やりがいのある仕事ができる場づくりをしていくのが我々の役目

まだまだ始まったばかりのプロジェクト「Digital Finance Team」だが、すでに2人は手応えを十分に感じている。先人のいない領域で、未開の地を切り開きながら進んでいる2人は、今後どのような活動をしていきたいと考えているのだろうか。

「やりがいのある仕事ができる場を作っていくことですね。やりがいは人それぞれだと思いますし、私も今の新入社員が思うやりがいはどういうものかわかりません。しかし、そこをきちんと聞いて、みんながやりがいを感じられる場を作っていくということは、我々がやっていかなければならないことだと思っています。

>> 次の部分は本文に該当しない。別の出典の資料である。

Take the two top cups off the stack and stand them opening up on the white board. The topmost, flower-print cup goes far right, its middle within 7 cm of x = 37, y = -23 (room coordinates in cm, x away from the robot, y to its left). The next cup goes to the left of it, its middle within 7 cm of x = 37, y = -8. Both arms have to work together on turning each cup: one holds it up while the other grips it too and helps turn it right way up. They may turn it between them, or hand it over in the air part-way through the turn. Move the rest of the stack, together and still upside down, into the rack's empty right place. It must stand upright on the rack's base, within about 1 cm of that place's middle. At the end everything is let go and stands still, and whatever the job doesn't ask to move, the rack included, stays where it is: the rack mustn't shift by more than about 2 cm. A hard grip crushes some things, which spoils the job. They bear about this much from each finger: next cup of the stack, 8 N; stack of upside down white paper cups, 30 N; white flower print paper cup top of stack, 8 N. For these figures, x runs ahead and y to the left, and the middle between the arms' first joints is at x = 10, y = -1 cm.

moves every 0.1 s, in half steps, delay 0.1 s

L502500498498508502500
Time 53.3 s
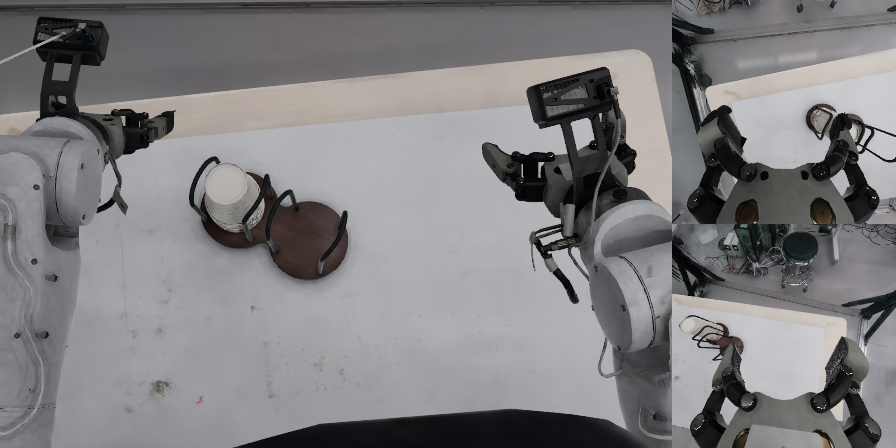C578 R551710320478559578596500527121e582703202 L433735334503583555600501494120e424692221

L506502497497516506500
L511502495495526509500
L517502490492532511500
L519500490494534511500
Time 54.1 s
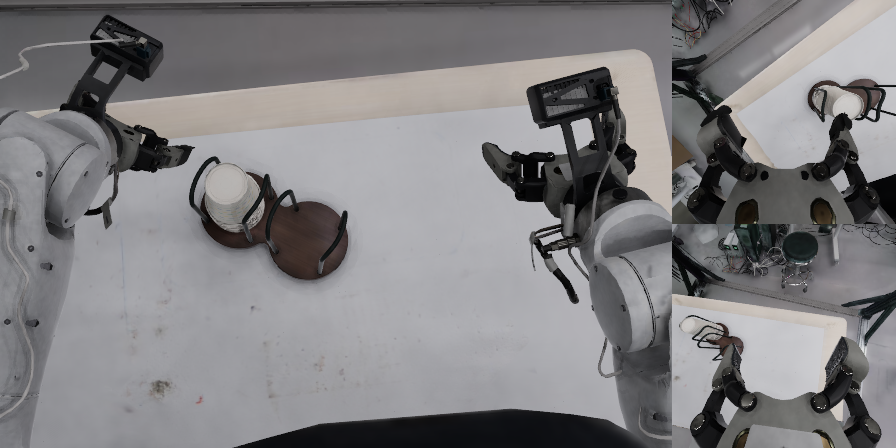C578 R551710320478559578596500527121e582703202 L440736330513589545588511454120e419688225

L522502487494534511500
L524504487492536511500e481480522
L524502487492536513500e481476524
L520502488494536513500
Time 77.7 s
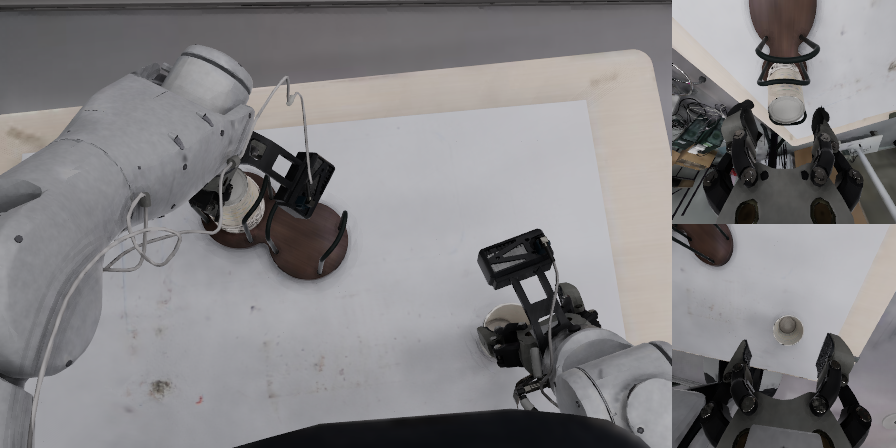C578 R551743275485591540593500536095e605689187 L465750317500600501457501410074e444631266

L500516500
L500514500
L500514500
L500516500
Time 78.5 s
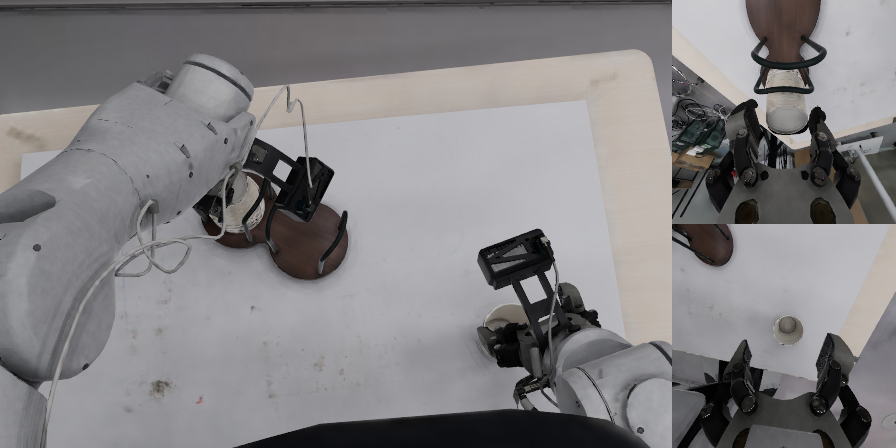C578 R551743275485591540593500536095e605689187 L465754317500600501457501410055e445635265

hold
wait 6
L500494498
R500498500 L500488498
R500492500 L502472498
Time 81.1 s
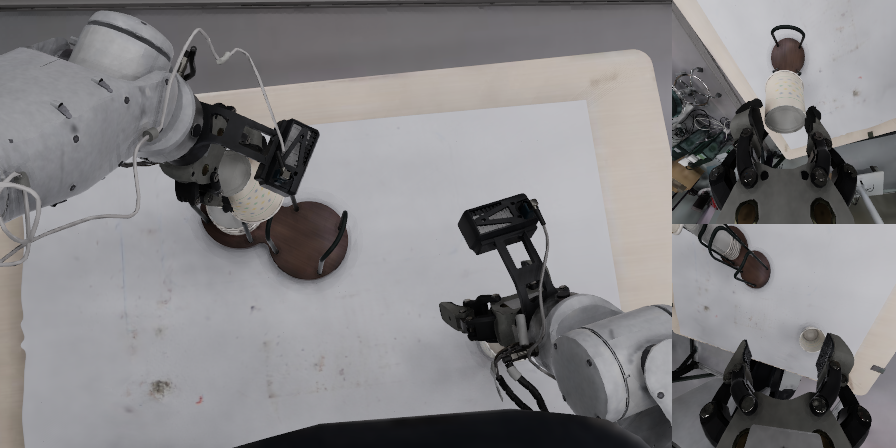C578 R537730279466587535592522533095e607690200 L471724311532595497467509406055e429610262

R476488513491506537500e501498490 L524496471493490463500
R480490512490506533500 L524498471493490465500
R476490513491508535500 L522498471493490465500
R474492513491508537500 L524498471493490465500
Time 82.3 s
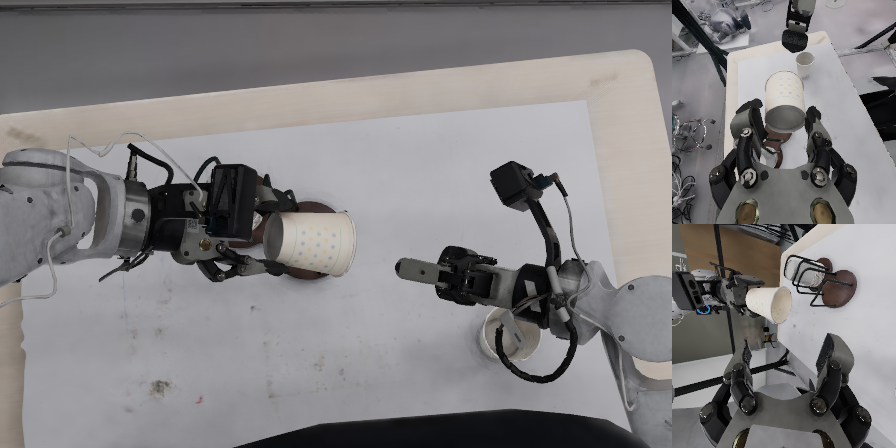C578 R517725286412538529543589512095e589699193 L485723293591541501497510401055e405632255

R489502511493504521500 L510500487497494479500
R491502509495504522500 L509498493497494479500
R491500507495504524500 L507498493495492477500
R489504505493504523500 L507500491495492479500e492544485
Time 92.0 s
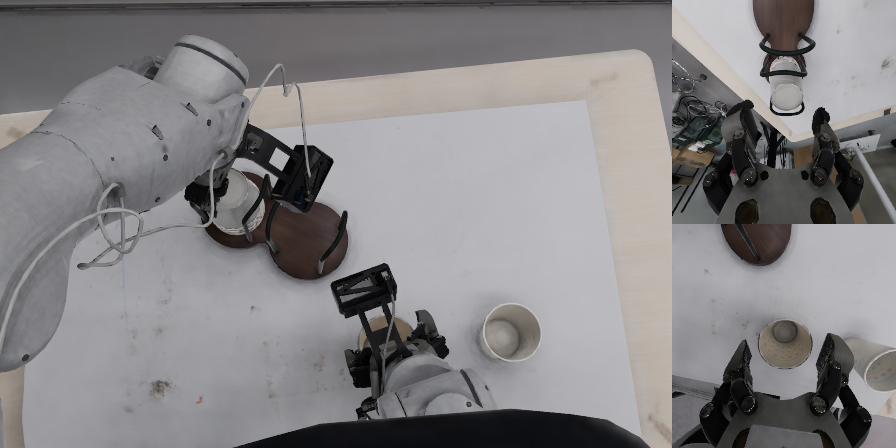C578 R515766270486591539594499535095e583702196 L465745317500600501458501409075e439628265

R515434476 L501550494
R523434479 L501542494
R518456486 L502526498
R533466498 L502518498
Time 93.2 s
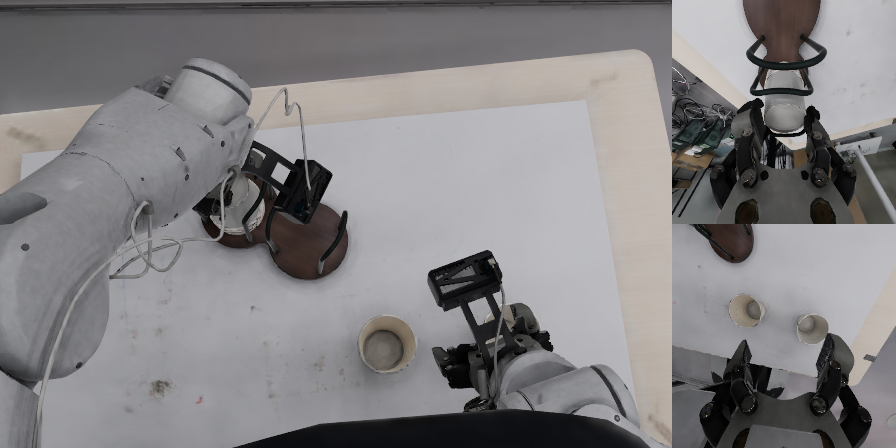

次の世代のことを考える先輩がいて、やりがいのある場所が継承されていけば、それこそ100年事業ではないですけど、事業の中身が変わっても誰かが変化に対応して続いていくものになると思います」(岩田)

「職場の同僚と一緒に、このサービスを提供していますと、誇りを持って言えるように仕事をしていきたいと思っています。そして結果として、身近な家族をはじめ、みんなが幸せに過ごせる社会になってくれればいいですね」(渡邊)

「金融のデジタル化」の先にあるのは、誰もが幸せになれる世界

NECの目指す「Digital Inclusion」は、すべての人がテクノロジーの恩恵を受けられる社会。そのためには、NECが開発してきたテクノロジーに加え、幅広い業界の協力が不可欠だ。

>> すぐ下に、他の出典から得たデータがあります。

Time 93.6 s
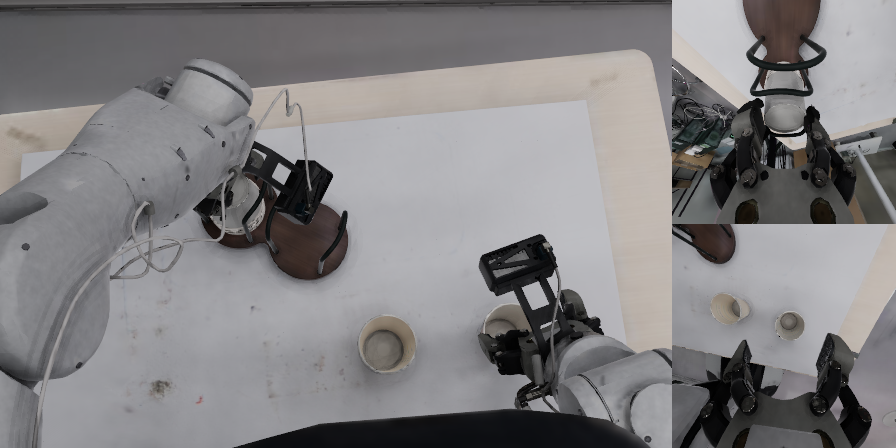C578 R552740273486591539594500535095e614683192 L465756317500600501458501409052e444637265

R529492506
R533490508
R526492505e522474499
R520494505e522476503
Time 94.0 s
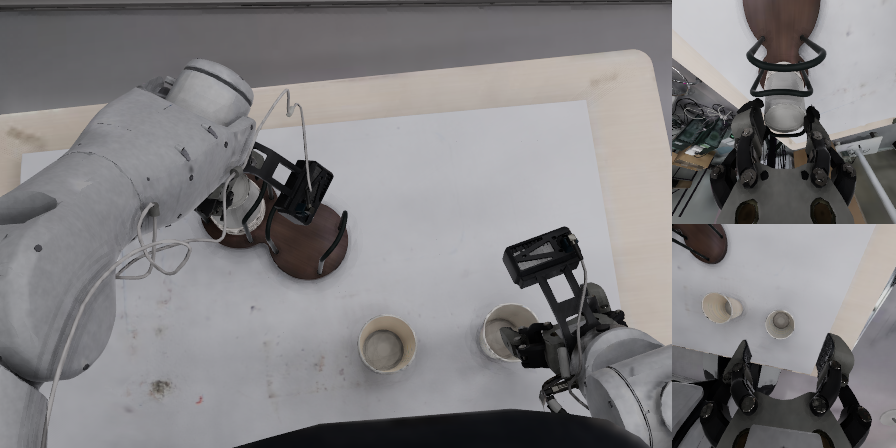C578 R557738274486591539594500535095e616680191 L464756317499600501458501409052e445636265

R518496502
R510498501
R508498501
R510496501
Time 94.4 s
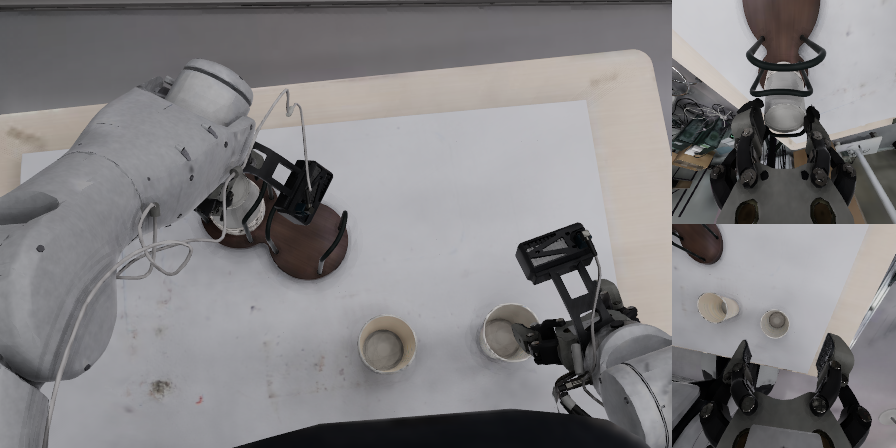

NECは、デジタルパワーで、金融サービスをあらゆる人と産業への浸透を目指すDigital Financeを通じ、幅広い企業、幅広い技術を提携するための基盤を作っている段階。NECの高度なサイバーセキュリティ技術の上に、さまざまな企業が知恵と技術を持ち寄り、世界を変える新しい社会インフラとサービスを作り上げていく。冒頭に述べた「NEC API Economy Initiative Forum」は、そのための対話の場としても機能していると言える。

「金融のデジタル化」を通じて若きリーダーが見据えるのは、企業だけでなく一般消費者も幸せになる世界。誰もが公平にテクノロジーの恩恵を受けられる、開かれた見通しのよい世界だ。